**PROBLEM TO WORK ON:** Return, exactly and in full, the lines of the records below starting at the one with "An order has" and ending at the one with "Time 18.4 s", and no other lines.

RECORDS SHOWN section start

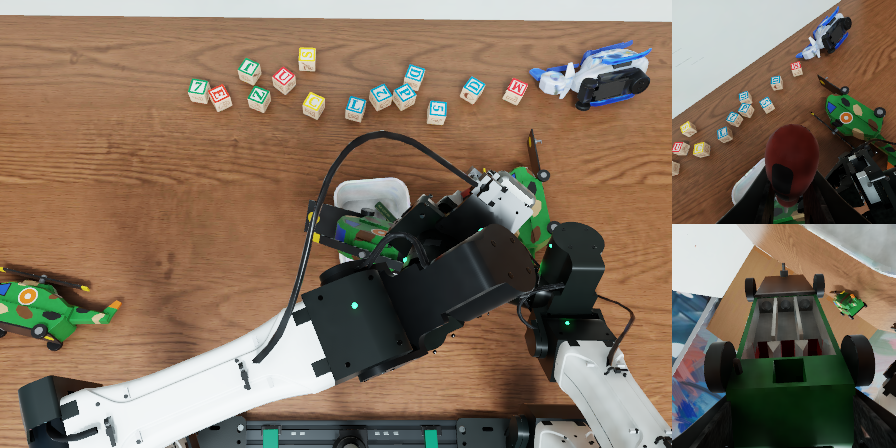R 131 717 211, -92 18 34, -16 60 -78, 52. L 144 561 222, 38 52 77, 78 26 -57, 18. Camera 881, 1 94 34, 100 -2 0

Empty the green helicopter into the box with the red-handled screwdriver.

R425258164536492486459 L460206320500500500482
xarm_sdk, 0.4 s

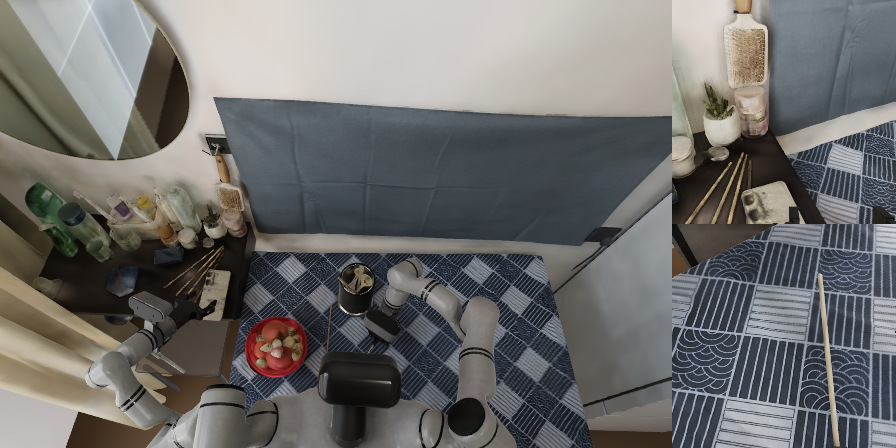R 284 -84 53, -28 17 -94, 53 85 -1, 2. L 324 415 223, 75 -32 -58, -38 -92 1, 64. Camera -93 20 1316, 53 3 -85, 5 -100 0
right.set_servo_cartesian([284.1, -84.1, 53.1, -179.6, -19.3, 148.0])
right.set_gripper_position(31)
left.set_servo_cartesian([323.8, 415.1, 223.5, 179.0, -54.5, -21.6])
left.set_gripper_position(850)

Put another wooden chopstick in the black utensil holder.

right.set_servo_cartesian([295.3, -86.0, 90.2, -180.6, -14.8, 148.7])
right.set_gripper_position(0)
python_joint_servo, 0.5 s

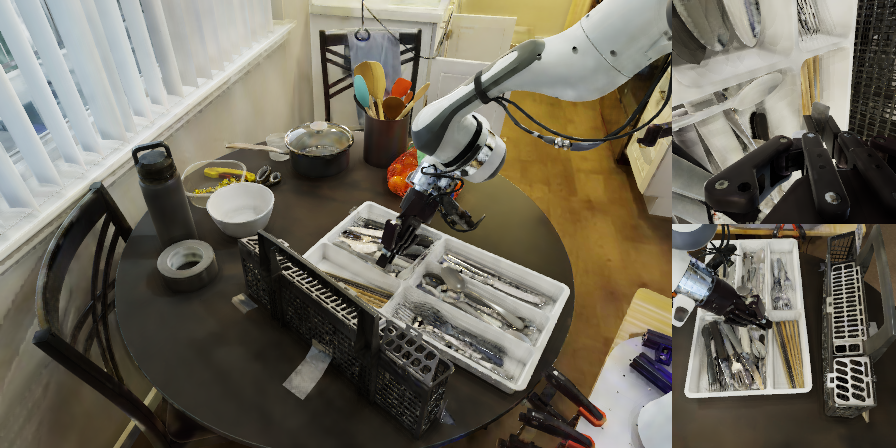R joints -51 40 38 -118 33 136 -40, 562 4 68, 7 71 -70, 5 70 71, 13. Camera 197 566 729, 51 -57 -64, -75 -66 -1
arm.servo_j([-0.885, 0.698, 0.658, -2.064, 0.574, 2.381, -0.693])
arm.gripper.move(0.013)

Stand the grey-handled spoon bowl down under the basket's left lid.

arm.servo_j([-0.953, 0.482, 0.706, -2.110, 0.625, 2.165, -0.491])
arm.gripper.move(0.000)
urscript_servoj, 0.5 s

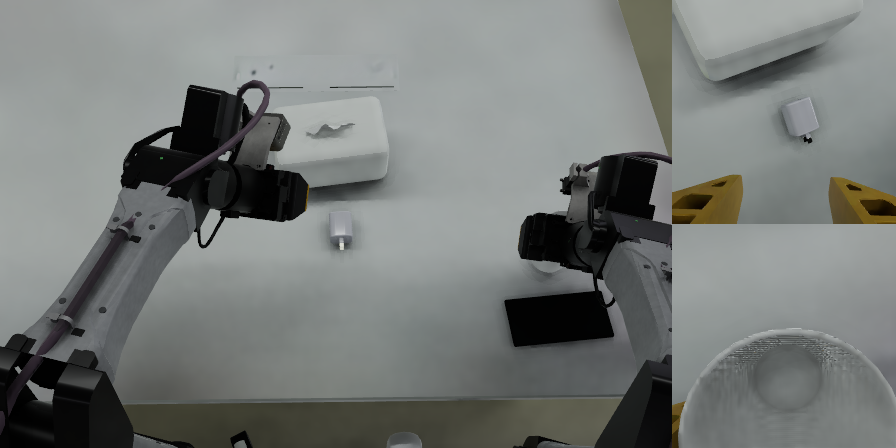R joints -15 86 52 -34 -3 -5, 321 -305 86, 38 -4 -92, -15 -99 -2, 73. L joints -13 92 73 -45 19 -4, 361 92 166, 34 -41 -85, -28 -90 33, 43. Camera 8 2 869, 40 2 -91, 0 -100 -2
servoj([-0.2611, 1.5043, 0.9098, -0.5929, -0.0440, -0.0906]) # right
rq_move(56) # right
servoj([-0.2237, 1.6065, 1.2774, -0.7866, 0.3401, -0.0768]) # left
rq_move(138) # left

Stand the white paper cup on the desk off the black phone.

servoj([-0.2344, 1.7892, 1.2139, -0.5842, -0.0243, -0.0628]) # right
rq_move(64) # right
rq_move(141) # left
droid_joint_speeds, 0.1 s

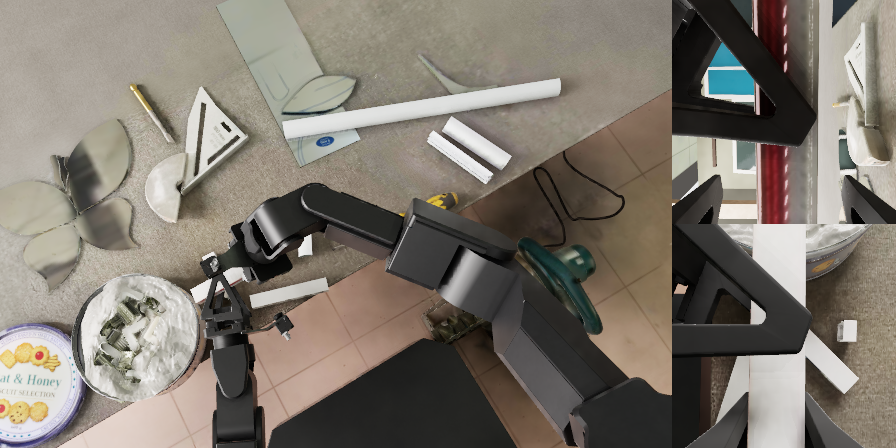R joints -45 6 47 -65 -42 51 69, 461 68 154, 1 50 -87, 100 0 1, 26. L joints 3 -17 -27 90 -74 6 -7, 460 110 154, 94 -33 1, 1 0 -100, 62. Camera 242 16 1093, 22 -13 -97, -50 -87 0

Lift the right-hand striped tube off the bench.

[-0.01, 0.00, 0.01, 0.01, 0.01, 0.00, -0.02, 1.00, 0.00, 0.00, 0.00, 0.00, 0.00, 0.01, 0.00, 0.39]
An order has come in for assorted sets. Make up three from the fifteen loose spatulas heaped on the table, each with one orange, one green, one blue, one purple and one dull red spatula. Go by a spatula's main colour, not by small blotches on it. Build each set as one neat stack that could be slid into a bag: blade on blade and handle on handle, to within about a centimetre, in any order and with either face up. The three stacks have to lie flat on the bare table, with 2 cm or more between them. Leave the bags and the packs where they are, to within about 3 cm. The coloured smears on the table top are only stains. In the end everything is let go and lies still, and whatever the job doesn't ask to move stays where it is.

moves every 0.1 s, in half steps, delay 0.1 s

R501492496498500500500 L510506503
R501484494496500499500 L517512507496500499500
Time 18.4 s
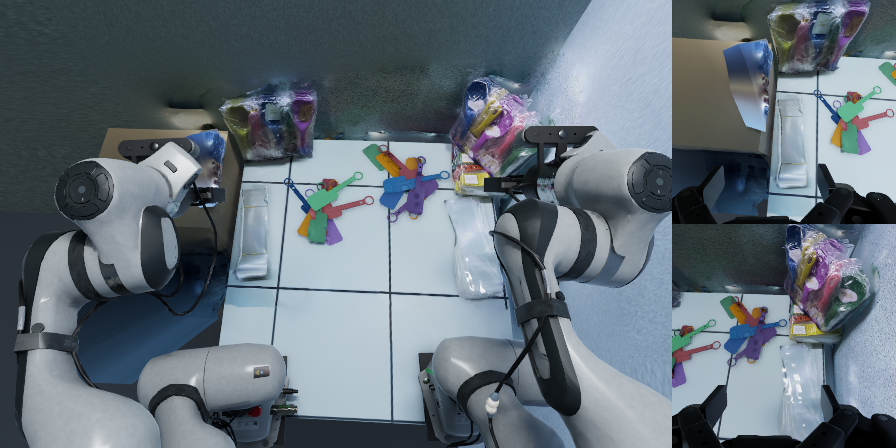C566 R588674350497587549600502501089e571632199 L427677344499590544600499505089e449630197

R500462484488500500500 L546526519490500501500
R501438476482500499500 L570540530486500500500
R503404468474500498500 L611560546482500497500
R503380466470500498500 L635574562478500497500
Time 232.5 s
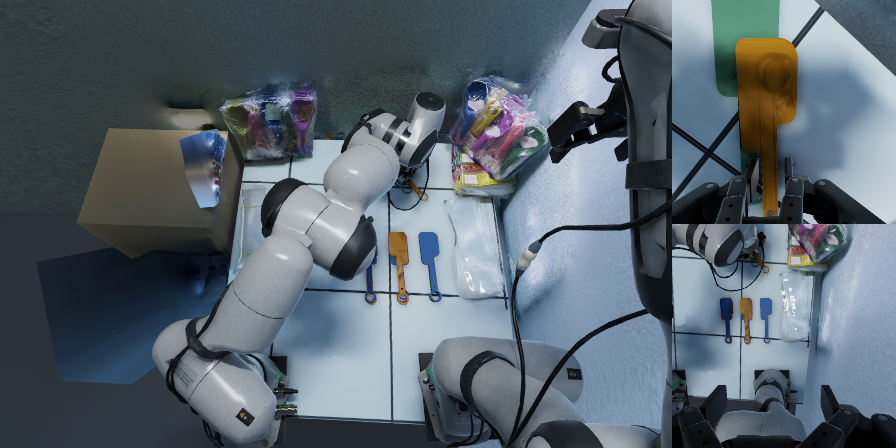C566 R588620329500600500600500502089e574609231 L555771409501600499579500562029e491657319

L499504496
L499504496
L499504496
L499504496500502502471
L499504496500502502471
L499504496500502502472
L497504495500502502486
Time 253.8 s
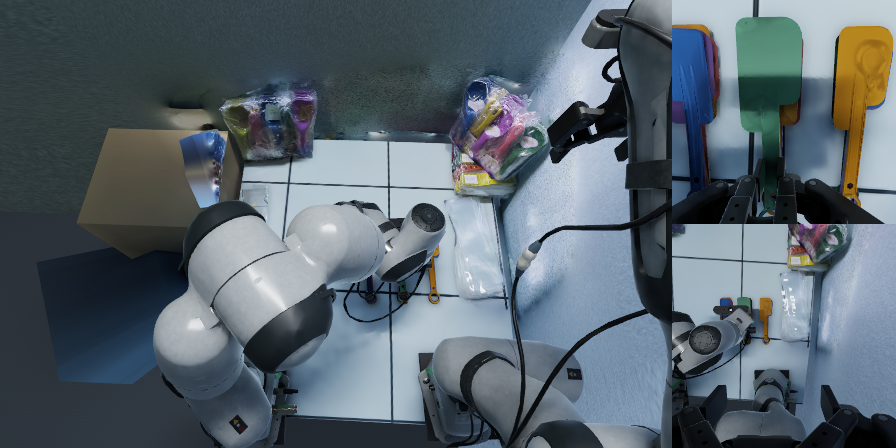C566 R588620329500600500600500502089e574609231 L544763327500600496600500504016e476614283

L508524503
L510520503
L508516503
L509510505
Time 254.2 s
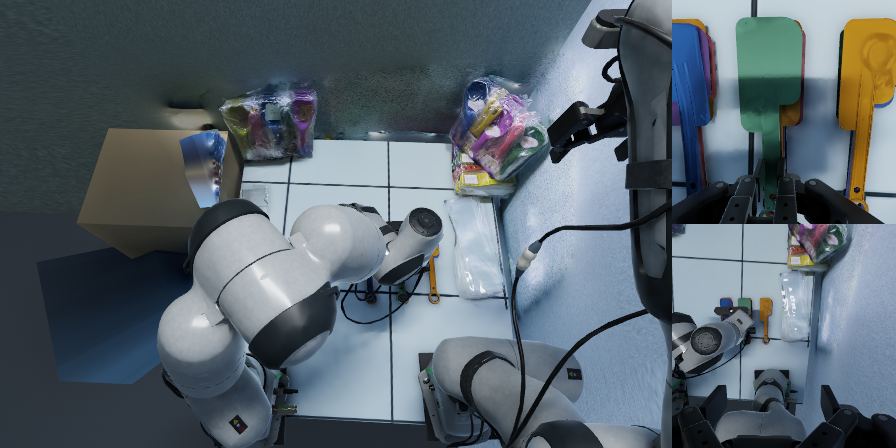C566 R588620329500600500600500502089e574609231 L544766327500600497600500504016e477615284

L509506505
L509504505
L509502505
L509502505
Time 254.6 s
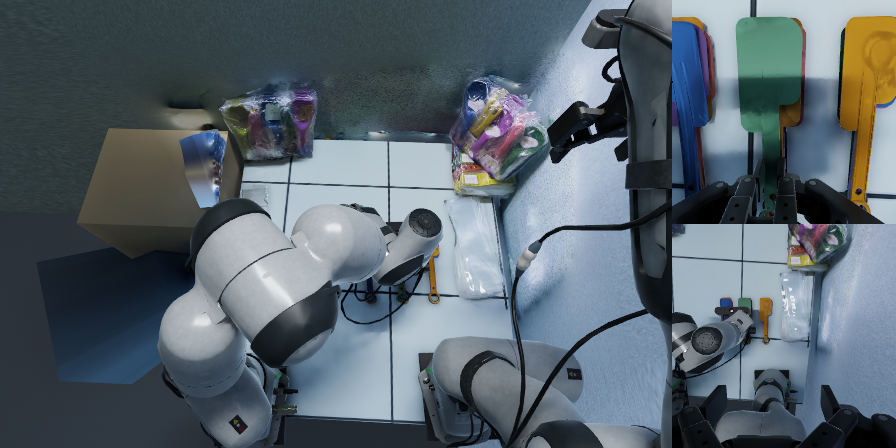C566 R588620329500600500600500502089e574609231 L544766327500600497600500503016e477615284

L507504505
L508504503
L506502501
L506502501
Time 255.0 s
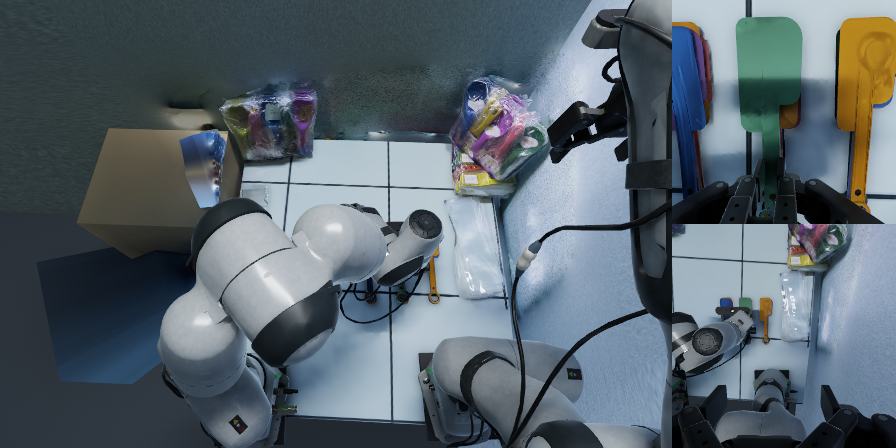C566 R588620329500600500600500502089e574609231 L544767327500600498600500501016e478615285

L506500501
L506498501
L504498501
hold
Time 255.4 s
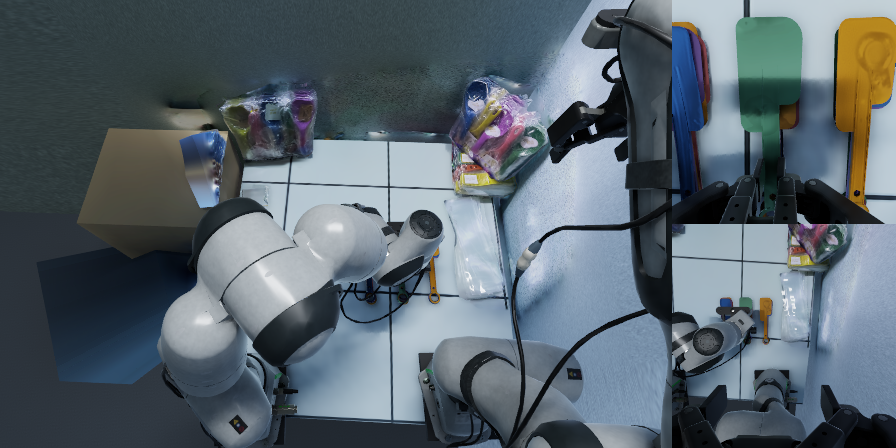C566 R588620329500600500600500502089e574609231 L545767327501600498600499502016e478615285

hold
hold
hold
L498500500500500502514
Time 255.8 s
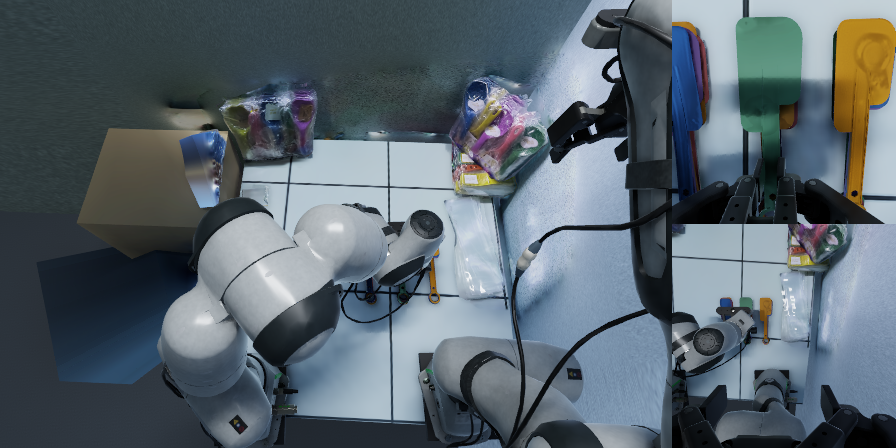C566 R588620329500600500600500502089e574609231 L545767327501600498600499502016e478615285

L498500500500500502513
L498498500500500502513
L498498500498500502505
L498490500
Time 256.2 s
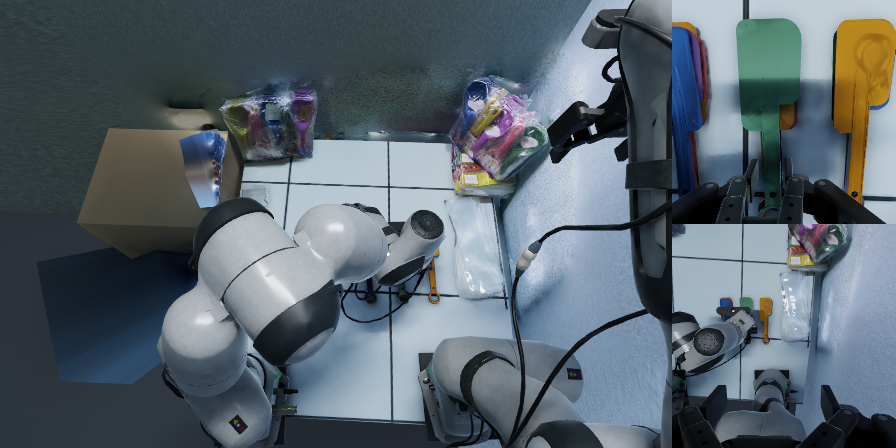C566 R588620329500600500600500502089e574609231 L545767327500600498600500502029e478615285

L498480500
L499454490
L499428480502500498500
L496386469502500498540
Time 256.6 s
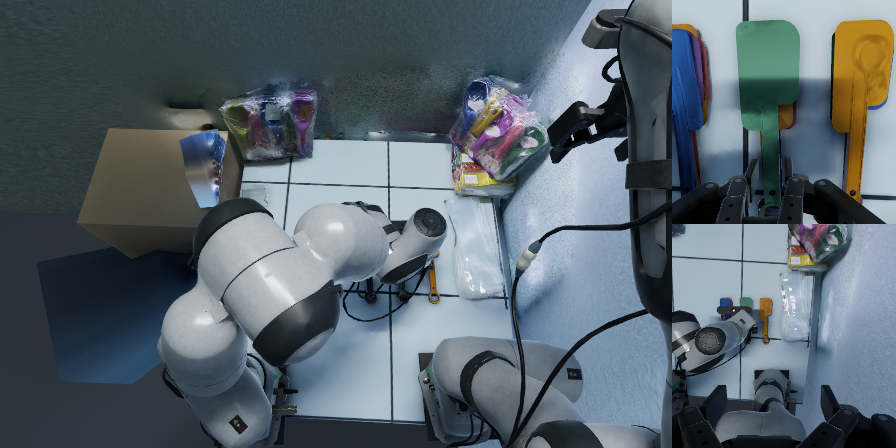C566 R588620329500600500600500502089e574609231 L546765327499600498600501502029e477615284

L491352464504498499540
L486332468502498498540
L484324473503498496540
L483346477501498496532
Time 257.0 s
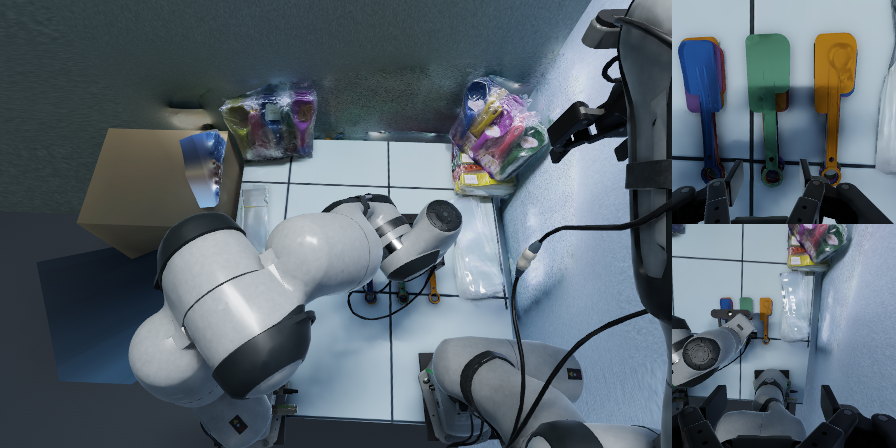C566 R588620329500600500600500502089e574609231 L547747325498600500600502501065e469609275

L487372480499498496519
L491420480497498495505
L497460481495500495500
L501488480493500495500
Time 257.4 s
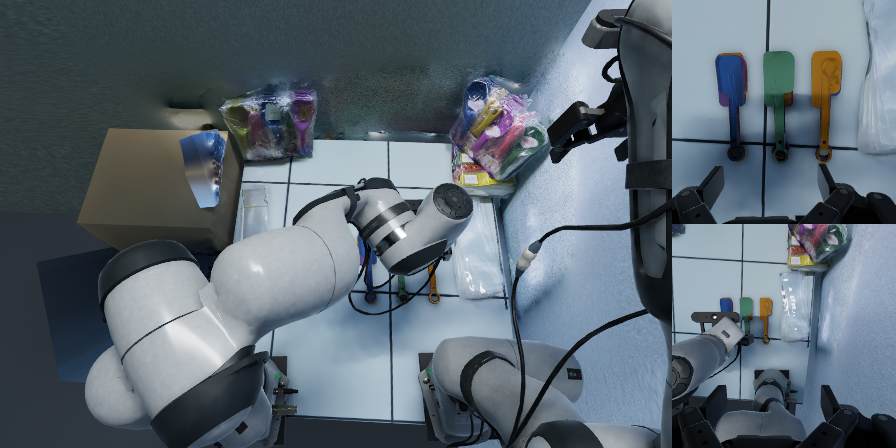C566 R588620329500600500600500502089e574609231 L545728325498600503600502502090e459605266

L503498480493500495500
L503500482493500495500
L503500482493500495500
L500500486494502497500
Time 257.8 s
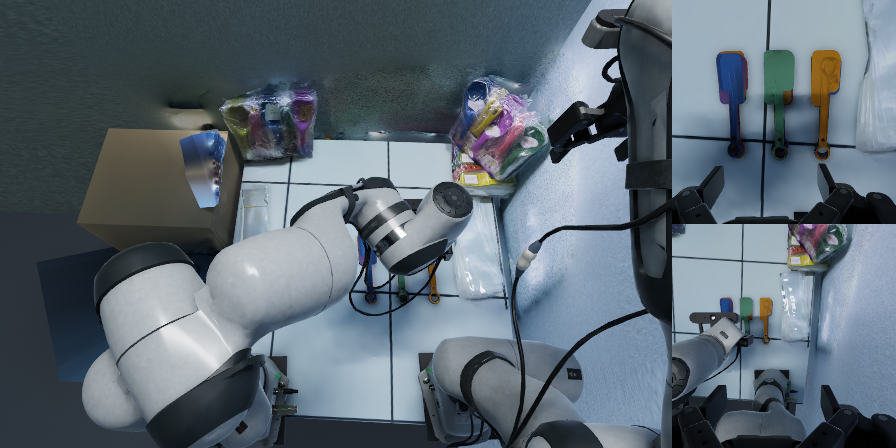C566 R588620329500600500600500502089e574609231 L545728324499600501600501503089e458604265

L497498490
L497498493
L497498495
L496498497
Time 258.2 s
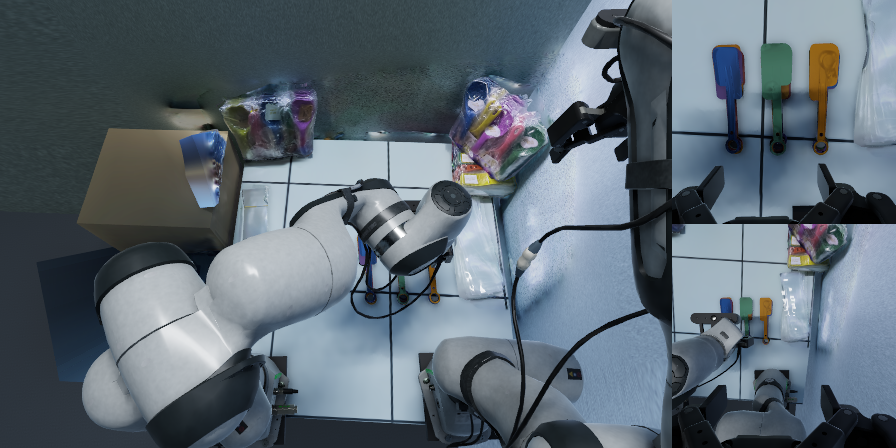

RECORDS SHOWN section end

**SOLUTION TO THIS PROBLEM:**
An order has come in for assorted sets. Make up three from the fifteen loose spatulas heaped on the table, each with one orange, one green, one blue, one purple and one dull red spatula. Go by a spatula's main colour, not by small blotches on it. Build each set as one neat stack that could be slid into a bag: blade on blade and handle on handle, to within about a centimetre, in any order and with either face up. The three stacks have to lie flat on the bare table, with 2 cm or more between them. Leave the bags and the packs where they are, to within about 3 cm. The coloured smears on the table top are only stains. In the end everything is let go and lies still, and whatever the job doesn't ask to move stays where it is.

moves every 0.1 s, in half steps, delay 0.1 s

R501492496498500500500 L510506503
R501484494496500499500 L517512507496500499500
Time 18.4 s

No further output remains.